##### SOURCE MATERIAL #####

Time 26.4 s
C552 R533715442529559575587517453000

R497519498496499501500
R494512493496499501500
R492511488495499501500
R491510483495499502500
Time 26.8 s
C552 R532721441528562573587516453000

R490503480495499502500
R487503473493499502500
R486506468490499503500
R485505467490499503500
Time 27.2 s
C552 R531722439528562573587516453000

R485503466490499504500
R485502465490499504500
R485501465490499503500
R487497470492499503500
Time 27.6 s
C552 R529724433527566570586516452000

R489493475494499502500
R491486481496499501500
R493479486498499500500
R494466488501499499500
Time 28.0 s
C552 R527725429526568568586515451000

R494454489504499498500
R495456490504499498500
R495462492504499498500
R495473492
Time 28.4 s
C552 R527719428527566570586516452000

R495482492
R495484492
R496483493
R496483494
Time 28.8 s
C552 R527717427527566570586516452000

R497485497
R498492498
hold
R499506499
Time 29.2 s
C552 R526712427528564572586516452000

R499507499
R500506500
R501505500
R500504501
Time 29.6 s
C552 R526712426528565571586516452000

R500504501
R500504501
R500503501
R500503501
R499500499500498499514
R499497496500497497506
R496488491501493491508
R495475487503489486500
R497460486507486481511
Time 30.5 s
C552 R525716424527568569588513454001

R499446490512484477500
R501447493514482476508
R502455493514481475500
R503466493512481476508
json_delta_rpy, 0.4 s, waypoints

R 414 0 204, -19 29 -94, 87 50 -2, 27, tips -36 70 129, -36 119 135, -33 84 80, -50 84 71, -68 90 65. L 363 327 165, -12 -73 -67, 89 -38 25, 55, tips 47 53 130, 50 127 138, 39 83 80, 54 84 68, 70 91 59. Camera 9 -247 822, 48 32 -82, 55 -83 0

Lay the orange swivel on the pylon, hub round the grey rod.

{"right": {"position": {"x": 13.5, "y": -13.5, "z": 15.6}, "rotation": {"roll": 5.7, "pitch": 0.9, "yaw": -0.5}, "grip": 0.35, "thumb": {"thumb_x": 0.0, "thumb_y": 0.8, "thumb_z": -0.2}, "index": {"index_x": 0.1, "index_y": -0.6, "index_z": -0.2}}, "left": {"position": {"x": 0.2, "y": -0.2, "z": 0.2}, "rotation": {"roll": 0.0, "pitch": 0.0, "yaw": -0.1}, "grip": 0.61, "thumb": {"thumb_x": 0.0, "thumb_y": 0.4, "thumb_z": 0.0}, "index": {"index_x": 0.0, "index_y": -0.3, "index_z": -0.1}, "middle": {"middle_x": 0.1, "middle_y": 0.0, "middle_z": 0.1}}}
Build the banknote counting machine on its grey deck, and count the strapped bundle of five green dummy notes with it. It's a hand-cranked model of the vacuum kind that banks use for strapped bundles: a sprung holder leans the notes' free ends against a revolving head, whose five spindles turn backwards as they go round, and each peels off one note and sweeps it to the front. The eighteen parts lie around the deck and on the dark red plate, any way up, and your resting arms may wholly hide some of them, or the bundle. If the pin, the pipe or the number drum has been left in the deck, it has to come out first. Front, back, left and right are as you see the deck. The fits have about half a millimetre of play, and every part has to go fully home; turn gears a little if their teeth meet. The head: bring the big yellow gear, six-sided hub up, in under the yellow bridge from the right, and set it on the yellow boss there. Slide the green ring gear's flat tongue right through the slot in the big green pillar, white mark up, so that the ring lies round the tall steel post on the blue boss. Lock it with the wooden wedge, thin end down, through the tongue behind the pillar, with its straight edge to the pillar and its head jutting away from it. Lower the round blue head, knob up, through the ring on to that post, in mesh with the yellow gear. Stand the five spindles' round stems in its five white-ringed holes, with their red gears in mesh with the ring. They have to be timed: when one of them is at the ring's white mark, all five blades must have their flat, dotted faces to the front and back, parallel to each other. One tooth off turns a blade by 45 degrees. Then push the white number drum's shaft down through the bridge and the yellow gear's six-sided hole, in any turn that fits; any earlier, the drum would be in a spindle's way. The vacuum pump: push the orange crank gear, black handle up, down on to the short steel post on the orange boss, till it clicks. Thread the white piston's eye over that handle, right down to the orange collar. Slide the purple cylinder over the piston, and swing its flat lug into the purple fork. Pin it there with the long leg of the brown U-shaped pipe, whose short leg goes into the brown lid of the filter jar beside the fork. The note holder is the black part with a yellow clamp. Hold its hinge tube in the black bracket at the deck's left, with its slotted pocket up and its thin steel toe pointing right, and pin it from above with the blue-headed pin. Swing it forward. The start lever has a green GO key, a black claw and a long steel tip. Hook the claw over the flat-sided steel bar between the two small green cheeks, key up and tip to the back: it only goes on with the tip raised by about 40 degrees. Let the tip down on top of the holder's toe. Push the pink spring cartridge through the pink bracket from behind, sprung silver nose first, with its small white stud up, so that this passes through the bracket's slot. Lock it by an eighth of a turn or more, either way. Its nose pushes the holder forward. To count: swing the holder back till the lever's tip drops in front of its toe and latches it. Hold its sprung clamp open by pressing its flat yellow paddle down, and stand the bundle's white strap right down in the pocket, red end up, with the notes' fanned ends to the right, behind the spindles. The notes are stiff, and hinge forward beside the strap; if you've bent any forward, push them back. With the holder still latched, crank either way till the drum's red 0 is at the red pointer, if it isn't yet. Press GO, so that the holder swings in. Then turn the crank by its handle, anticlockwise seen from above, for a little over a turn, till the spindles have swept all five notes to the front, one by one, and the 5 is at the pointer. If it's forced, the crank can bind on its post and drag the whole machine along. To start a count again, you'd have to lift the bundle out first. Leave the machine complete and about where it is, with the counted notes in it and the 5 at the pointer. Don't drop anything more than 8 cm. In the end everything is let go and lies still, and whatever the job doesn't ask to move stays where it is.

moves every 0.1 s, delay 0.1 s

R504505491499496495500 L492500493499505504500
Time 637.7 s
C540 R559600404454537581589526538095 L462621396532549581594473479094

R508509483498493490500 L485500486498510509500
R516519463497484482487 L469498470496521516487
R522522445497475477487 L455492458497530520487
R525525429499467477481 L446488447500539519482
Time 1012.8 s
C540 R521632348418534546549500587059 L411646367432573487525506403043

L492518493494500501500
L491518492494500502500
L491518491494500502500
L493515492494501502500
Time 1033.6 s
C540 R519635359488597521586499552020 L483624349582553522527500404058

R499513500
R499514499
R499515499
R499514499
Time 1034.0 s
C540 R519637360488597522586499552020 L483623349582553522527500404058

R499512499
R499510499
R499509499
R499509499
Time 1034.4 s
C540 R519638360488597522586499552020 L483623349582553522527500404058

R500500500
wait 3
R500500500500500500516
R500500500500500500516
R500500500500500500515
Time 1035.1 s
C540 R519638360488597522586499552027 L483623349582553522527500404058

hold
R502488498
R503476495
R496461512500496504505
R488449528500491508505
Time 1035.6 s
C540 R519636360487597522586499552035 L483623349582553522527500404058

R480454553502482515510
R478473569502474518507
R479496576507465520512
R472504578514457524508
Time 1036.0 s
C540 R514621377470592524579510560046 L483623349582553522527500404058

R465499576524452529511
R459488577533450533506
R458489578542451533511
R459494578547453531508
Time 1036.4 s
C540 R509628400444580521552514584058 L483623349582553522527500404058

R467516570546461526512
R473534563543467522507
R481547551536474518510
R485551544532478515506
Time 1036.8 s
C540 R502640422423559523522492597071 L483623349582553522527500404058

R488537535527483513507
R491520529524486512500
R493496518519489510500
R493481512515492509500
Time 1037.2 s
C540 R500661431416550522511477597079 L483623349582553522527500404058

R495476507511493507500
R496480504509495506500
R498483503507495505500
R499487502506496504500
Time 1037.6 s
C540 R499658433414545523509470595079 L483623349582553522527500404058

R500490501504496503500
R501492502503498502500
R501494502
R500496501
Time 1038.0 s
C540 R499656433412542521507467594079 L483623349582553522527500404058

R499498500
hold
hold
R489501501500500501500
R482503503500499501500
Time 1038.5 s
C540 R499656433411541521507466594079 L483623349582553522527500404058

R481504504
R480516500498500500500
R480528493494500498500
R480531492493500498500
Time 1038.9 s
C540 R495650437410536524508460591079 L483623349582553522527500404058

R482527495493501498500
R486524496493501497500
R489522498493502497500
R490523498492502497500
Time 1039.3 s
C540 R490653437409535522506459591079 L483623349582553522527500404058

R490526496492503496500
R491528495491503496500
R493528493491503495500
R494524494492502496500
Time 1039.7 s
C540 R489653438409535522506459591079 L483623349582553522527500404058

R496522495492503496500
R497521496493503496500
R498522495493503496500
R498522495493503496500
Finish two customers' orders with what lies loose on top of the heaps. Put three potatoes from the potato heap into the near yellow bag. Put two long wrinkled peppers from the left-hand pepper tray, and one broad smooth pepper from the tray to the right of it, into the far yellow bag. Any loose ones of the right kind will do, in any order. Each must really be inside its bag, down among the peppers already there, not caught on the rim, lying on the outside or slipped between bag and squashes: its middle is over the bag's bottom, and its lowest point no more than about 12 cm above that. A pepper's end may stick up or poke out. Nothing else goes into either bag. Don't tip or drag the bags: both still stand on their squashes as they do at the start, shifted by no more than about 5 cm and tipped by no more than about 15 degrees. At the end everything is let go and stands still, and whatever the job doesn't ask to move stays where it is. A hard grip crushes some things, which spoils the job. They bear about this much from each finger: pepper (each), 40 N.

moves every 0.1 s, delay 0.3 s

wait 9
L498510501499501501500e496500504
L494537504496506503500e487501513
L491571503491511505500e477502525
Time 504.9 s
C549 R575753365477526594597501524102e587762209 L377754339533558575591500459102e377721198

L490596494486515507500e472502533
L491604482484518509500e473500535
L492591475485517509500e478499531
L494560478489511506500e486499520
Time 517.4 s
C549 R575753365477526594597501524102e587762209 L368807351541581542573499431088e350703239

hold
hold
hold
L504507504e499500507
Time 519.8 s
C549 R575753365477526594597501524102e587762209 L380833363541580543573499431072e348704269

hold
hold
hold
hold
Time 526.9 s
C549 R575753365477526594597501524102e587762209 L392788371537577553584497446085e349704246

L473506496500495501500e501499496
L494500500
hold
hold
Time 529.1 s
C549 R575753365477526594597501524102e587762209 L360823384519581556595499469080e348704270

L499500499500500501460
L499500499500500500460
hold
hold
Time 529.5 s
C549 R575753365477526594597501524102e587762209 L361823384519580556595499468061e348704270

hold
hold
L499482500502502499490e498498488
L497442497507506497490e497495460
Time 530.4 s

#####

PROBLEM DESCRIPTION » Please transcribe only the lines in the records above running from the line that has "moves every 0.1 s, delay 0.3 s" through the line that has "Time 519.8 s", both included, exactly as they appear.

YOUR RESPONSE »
moves every 0.1 s, delay 0.3 s

wait 9
L498510501499501501500e496500504
L494537504496506503500e487501513
L491571503491511505500e477502525
Time 504.9 s
C549 R575753365477526594597501524102e587762209 L377754339533558575591500459102e377721198

L490596494486515507500e472502533
L491604482484518509500e473500535
L492591475485517509500e478499531
L494560478489511506500e486499520
Time 517.4 s
C549 R575753365477526594597501524102e587762209 L368807351541581542573499431088e350703239

hold
hold
hold
L504507504e499500507
Time 519.8 s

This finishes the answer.